Lewis stayed busy in the years that followed, and in the early ’70s toured with Don Nix’s Alabama State Troupers, an ensemble that backed Nix with a mix of rock with other musical styles, then later with Leon Russell, who took him around the world. When the Rolling Stones played Memphis, Lewis twice was included on the bill.

Lewis died in Memphis on September 14, 1981. At least one local account recalls that he contracted pneumonia after being displaced by a fire in the building where he rented a room.

Today, when Charters listens to Lewis’ music, the attraction remains apparent.

Furry Lewis' 1968 Gibson B-25N
Lewis is depicted playing the B-25N on this circa-1971 album, Live at the Gaslight.

“I think there’s a warmth and sincerity in his playing,” he said. “His musicality, skill, and professionalism come through in all of his recordings.

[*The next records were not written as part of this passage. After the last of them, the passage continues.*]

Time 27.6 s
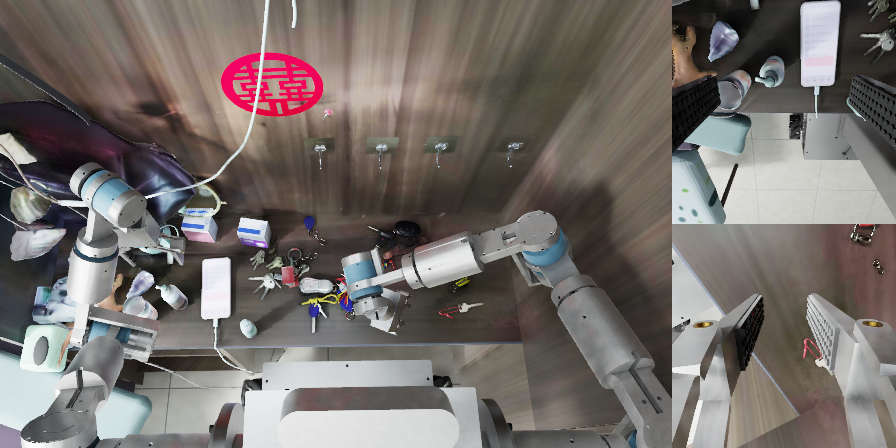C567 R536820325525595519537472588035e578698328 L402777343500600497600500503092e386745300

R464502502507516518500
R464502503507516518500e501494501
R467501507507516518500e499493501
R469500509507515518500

For those of us who had been involved in the folk movement, performers like Furry were a vital link between the old folk styles and the blues style that were emerging at the time.”

One player markedly influenced by Lewis is Frank Hoier, who was featured in the February ’13 issue of VG.

“When I was a teenager growing a bit bored by punk rock and hip hop, I found myself digging through my dad’s dusty vinyl records,” Hoier said. “Bob Dylan led me to Woody Guthrie and Harry Smith’s Anthology of American Folk Music. These people sounded like they were from another world, and the first recording to jump out at me was ‘Kassie Jones,’ which was spooky, endlessly mysterious, and rolled along like a creek in the shade. The flow to the verses is almost like proto-rap – the emotion, power, and coolness of his voice.

“The song struck something in me that I’d not yet felt. The way his acoustic guitar was the rhythm, and his singing this beautiful melody… I’d pick up the guitar to learn the song by ear and come nowhere close. Revisiting his recordings now, I hear lines that I myself have put into songs unknowingly! ‘If you don’t love me, baby, why don’t you tell me so’ could have been written by a lonesome heart in any era.

“All these years later, as a practicing blues guitarist, Furry’s is my favorite blues-guitar style – acoustic played with alternating thumb, forefinger, and middle finger. This simple technique can yield unimaginable expression, and you can easily apply it to slide guitar, which I am shocked more guitarists don’t do. Furry made it sound like running water.”

For a period in the late ’60s/early ’70s, Lewis played a ’68 Gibson B-25N, which can be seen on a video that is viewable online and was shot as he performed “When I Lay My Burden Down.”

“At one point in that video, the camera pulls in tight and you see the swirl patterns in the pickguard; those pickguards were each different because they were poured (into a mold), and no two are alike,” said Bob Tekippe, a player/collector who acquired the guitar in 2012. “It’s also shown in a video from 1968, where the logo on the pickguard was still very visible – he later wore it almost completely off.”

The instrument appeared with Lewis on several album covers, and its case is shown on the European pressing of Beale Street Blues.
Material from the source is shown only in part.